This suggests the following ideas, for any \((S, \rho)\).

Definition

A point \(p\) is said to be interior to a set \(A \subseteq(S, \rho)\) iff \(A\) contains some \(G_{p} ;\) i.e., \(p,\) together with some globe \(G_{p},\) belongs to \(A .\) We then also say that \(A\) is a neighborhood of \(p .\) The set of all interior points of \(A\) ("the interior of \(A^{\prime \prime}\) is denoted \(A^{0} .\) Note: \(\emptyset^{0}=\emptyset\) and \(S^{0}=S !\)

Definition

\(\mathrm{A}\) set \(A \subseteq(S, \rho)\) is said to be open iff \(A\) coincides with its interior \(\left(A^{0}=A\right) .\) Such are \(\emptyset\) and \(S .\)

Example \(\PageIndex{1}\)

(1) As noted above, an open globe \(G_{q}(r)\) has interior points only, and thus is an open set in the sense of Definition \(2 .\) (See Problem 1 for a proof.)

(2) The same applies to an open interval \((\overline{a}, \overline{b})\) in \(E^{n} .\) (See Problem \(2 . )\)

(3) The interior of any interval in \(E^{n}\) never includes its endpoints \(\overline{a}\) and \(\overline{b}\). In fact, it coincides with the open interval \((\overline{a}, \overline{b}) .\) (See Problem \(4 . )\)

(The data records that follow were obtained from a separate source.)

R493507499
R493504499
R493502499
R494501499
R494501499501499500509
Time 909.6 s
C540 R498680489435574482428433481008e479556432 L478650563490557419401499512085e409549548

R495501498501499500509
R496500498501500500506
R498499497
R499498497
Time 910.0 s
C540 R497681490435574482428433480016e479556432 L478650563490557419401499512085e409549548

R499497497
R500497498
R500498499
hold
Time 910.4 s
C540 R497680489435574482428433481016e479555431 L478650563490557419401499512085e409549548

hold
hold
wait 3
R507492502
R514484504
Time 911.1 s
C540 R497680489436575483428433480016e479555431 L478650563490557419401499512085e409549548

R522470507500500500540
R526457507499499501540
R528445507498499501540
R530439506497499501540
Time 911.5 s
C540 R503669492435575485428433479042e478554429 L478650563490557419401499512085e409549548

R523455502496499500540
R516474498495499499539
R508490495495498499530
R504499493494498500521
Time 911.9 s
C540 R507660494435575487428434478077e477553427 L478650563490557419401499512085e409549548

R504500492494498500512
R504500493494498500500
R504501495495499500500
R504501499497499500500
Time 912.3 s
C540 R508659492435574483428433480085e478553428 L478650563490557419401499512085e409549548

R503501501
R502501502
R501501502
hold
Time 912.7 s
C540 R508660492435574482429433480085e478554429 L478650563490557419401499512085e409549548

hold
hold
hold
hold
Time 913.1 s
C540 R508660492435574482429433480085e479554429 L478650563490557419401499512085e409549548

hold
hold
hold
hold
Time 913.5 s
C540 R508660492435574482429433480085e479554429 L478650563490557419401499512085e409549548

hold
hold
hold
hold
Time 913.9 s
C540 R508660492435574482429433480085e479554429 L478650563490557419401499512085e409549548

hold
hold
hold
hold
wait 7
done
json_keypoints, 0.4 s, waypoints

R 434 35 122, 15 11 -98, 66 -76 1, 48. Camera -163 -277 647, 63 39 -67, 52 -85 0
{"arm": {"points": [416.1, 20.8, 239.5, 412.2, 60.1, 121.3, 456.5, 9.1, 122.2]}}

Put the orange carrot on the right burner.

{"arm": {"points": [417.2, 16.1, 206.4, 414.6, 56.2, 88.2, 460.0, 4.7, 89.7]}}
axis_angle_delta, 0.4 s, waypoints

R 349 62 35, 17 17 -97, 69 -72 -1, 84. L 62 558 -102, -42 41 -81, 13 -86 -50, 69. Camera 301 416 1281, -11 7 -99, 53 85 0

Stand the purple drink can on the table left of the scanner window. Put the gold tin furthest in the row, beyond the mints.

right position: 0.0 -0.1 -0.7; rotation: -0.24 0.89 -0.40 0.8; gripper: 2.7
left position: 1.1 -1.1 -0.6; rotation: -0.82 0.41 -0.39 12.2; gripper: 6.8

(4) The set \(R\) of all rationals in \(E^{1}\) has no interior points at all \(\left(R^{0}=\emptyset\right)\) because it cannot contain any \(G_{p}=(p-\varepsilon, p+\varepsilon) .\) Indeed, any such \(G_{p}\) contains irrationals (see Chapter 2, §§11-12, Problem 5\(),\) so it is not entirely contained in \(R .\)

Theorem \(\PageIndex{1}\)

(Hausdorff property). Any two points \(p\) and \(q\) \((p \neq q)\) in \((S, \rho)\) are centers of two disjoint globes.

More precisely,

\[(\exists \varepsilon>0) \quad G_{p}(\varepsilon) \cap G_{q}(\varepsilon)=\emptyset.\]

**Proof**-
As \(p \neq q,\) we have \(\rho(p, q)>0\) by metric axiom \(\left(\mathrm{i}^{\prime}\right) .\) Thus we may put

\[\varepsilon=\frac{1}{2} \rho(p, q)>0.\]

It remains to show that with this \(\varepsilon, G_{p}(\varepsilon) \cap G_{q}(\varepsilon)=\emptyset\).

Seeking a contradiction, suppose this fails. Then there is \(x \in G_{p}(\varepsilon) \cap G_{q}(\varepsilon)\) so that \(\rho(p, x)<\varepsilon\) and \(\rho(x, q)<\varepsilon .\) By the triangle law,

\[\rho(p, q) \leq \rho(p, x)+\rho(x, q)<\varepsilon+\varepsilon=2 \varepsilon ; \text{ i.e., } \rho(p, q)<2 \varepsilon,\]

which is impossible since \(\rho(p, q)=2 \varepsilon . \square\)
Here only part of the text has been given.